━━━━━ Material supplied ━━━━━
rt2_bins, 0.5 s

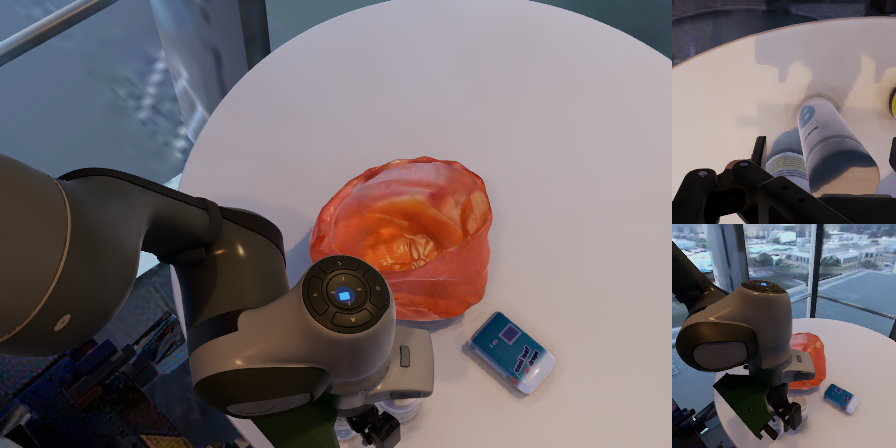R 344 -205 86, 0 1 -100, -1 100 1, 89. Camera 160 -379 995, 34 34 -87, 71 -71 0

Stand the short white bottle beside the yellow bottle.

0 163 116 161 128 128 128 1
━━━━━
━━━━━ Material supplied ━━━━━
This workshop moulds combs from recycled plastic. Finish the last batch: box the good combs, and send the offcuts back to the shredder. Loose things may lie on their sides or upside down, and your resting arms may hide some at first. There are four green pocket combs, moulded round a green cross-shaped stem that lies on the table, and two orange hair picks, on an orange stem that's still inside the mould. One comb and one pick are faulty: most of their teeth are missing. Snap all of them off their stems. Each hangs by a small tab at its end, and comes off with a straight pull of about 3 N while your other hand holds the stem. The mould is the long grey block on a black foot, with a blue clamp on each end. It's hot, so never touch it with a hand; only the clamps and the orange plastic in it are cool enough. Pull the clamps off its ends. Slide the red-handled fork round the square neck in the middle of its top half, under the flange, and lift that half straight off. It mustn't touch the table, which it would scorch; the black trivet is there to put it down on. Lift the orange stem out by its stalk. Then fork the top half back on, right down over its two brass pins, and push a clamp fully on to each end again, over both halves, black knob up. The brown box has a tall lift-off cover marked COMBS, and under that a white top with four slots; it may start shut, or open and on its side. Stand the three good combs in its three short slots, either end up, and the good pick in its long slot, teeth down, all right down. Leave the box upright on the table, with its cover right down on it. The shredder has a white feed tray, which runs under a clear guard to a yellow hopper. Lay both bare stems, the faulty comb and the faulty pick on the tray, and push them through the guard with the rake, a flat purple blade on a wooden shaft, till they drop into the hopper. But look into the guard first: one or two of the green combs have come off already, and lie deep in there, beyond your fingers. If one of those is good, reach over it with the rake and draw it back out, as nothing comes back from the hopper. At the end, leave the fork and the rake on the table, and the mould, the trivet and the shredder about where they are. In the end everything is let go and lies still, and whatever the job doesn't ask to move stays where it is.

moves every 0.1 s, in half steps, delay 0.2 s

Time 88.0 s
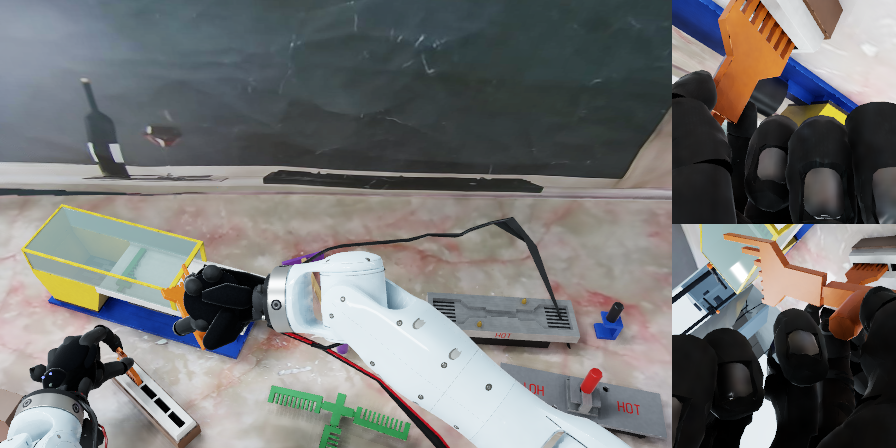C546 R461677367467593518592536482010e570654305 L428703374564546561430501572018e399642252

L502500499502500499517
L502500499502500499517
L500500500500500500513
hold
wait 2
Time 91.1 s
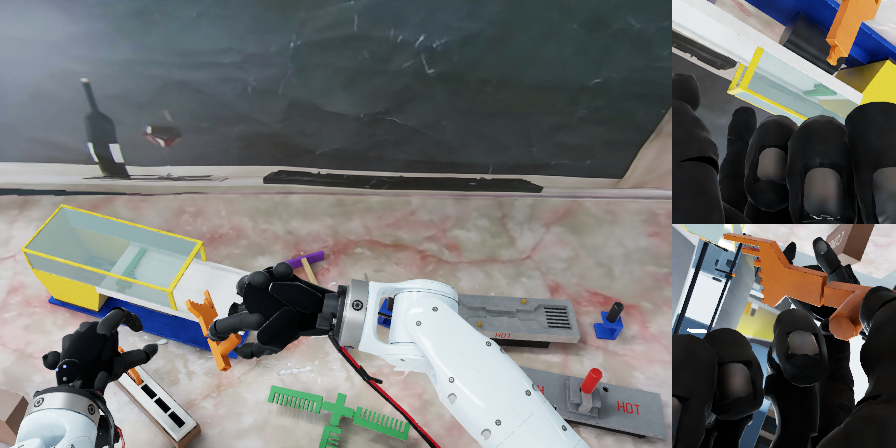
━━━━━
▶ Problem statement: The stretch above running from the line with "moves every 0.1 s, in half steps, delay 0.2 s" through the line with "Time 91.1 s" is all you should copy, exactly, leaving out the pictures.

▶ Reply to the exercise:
moves every 0.1 s, in half steps, delay 0.2 s

Time 88.0 s
C546 R461677367467593518592536482010e570654305 L428703374564546561430501572018e399642252

L502500499502500499517
L502500499502500499517
L500500500500500500513
hold
wait 2
Time 91.1 s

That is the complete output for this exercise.